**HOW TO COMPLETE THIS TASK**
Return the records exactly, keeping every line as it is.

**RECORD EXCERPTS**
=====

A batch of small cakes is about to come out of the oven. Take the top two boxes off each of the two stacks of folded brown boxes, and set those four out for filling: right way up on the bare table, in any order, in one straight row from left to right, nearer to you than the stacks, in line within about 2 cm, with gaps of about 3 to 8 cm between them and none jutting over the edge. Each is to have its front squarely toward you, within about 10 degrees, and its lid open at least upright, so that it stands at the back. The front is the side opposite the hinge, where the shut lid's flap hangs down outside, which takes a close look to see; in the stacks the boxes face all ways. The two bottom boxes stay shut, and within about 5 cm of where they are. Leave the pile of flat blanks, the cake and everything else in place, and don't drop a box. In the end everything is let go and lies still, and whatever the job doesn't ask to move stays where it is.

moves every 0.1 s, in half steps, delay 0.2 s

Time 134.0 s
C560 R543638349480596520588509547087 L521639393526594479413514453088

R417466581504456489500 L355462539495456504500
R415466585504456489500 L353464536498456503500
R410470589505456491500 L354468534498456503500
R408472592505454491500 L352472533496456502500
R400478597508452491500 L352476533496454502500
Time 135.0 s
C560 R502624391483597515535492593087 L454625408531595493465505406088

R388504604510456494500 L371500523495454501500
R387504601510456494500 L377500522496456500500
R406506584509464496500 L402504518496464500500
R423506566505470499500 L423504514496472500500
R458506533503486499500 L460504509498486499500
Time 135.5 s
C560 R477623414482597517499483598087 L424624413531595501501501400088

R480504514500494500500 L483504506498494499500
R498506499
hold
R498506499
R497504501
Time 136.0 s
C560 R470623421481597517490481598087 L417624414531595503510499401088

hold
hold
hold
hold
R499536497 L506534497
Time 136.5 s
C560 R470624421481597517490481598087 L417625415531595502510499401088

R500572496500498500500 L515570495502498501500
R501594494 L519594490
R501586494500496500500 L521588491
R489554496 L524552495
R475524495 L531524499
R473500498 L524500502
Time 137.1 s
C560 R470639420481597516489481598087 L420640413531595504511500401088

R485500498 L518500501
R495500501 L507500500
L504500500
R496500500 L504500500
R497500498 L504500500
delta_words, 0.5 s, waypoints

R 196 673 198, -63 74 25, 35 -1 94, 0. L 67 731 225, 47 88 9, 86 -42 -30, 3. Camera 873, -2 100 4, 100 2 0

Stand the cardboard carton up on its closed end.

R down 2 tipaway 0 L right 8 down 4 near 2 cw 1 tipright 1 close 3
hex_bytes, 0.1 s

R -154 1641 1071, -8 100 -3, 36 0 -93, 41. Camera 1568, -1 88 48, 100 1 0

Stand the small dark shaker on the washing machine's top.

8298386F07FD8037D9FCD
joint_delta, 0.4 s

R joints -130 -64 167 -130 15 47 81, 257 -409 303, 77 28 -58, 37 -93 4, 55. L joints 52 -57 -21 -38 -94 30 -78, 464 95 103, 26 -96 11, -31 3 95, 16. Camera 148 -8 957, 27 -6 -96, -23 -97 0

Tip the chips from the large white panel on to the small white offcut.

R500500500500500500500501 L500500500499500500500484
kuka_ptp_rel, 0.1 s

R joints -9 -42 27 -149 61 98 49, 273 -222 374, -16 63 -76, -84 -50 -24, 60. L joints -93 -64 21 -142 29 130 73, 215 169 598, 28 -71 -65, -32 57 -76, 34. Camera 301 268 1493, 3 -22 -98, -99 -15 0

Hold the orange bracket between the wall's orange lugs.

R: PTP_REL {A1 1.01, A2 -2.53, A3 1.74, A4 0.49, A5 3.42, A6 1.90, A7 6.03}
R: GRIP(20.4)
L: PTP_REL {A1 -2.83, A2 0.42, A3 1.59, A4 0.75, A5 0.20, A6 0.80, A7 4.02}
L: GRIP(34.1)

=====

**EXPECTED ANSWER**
A batch of small cakes is about to come out of the oven. Take the top two boxes off each of the two stacks of folded brown boxes, and set those four out for filling: right way up on the bare table, in any order, in one straight row from left to right, nearer to you than the stacks, in line within about 2 cm, with gaps of about 3 to 8 cm between them and none jutting over the edge. Each is to have its front squarely toward you, within about 10 degrees, and its lid open at least upright, so that it stands at the back. The front is the side opposite the hinge, where the shut lid's flap hangs down outside, which takes a close look to see; in the stacks the boxes face all ways. The two bottom boxes stay shut, and within about 5 cm of where they are. Leave the pile of flat blanks, the cake and everything else in place, and don't drop a box. In the end everything is let go and lies still, and whatever the job doesn't ask to move stays where it is.

moves every 0.1 s, in half steps, delay 0.2 s

Time 134.0 s
C560 R543638349480596520588509547087 L521639393526594479413514453088

R417466581504456489500 L355462539495456504500
R415466585504456489500 L353464536498456503500
R410470589505456491500 L354468534498456503500
R408472592505454491500 L352472533496456502500
R400478597508452491500 L352476533496454502500
Time 135.0 s
C560 R502624391483597515535492593087 L454625408531595493465505406088

R388504604510456494500 L371500523495454501500
R387504601510456494500 L377500522496456500500
R406506584509464496500 L402504518496464500500
R423506566505470499500 L423504514496472500500
R458506533503486499500 L460504509498486499500
Time 135.5 s
C560 R477623414482597517499483598087 L424624413531595501501501400088

R480504514500494500500 L483504506498494499500
R498506499
hold
R498506499
R497504501
Time 136.0 s
C560 R470623421481597517490481598087 L417624414531595503510499401088

hold
hold
hold
hold
R499536497 L506534497
Time 136.5 s
C560 R470624421481597517490481598087 L417625415531595502510499401088

R500572496500498500500 L515570495502498501500
R501594494 L519594490
R501586494500496500500 L521588491
R489554496 L524552495
R475524495 L531524499
R473500498 L524500502
Time 137.1 s
C560 R470639420481597516489481598087 L420640413531595504511500401088

R485500498 L518500501
R495500501 L507500500
L504500500
R496500500 L504500500
R497500498 L504500500
delta_words, 0.5 s, waypoints

R 196 673 198, -63 74 25, 35 -1 94, 0. L 67 731 225, 47 88 9, 86 -42 -30, 3. Camera 873, -2 100 4, 100 2 0

Stand the cardboard carton up on its closed end.

R down 2 tipaway 0 L right 8 down 4 near 2 cw 1 tipright 1 close 3
hex_bytes, 0.1 s

R -154 1641 1071, -8 100 -3, 36 0 -93, 41. Camera 1568, -1 88 48, 100 1 0

Stand the small dark shaker on the washing machine's top.

8298386F07FD8037D9FCD
joint_delta, 0.4 s

R joints -130 -64 167 -130 15 47 81, 257 -409 303, 77 28 -58, 37 -93 4, 55. L joints 52 -57 -21 -38 -94 30 -78, 464 95 103, 26 -96 11, -31 3 95, 16. Camera 148 -8 957, 27 -6 -96, -23 -97 0

Tip the chips from the large white panel on to the small white offcut.

R500500500500500500500501 L500500500499500500500484
kuka_ptp_rel, 0.1 s

R joints -9 -42 27 -149 61 98 49, 273 -222 374, -16 63 -76, -84 -50 -24, 60. L joints -93 -64 21 -142 29 130 73, 215 169 598, 28 -71 -65, -32 57 -76, 34. Camera 301 268 1493, 3 -22 -98, -99 -15 0

Hold the orange bracket between the wall's orange lugs.

R: PTP_REL {A1 1.01, A2 -2.53, A3 1.74, A4 0.49, A5 3.42, A6 1.90, A7 6.03}
R: GRIP(20.4)
L: PTP_REL {A1 -2.83, A2 0.42, A3 1.59, A4 0.75, A5 0.20, A6 0.80, A7 4.02}
L: GRIP(34.1)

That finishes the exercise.